The critical requirement is immediate processing upon customer submission, with a typical compute duration of about 10 seconds. This is an ideal fit for a synchronous, request-driven, serverless pattern: API Gateway + AWS Lambda. API Gateway provides a managed HTTPS front door for the application, handles request validation/throttling if needed, and integrates directly with Lambda. Lambda is designed for short-lived computations, scales automatically with request volume, and can complete 10-second tasks well within typical Lambda execution limits.
Option A therefore meets the requirement with low latency and minimal operational overhead. When a customer submits data, API Gateway invokes the Lambda function immediately, and the function returns the calculated premium response. This preserves an interactive user experience and avoids provisioning or managing servers. It also handles bursts gracefully because Lambda concurrency can scale quickly, and API Gateway can absorb high request rates.
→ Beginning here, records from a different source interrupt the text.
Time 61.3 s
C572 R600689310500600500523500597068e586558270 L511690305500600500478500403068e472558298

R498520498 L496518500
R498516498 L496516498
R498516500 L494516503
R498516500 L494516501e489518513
Option B is unsuitable because launching a Spot instance per upload introduces significant startup latency (instance launch time) and is not reliable due to Spot interruptions. Option C and D are not “immediate”: Transfer Family is for file transfers, and scheduled EKS jobs or Batch jobs introduce queuing and scheduling delays. While Batch can be event-driven, it is typically used for longer-running or batch-oriented workloads and still has job-start overhead compared to Lambda.
Therefore, A best matches the requirements for immediate execution, scalability, and low operational burden while maintaining responsive performance for customers.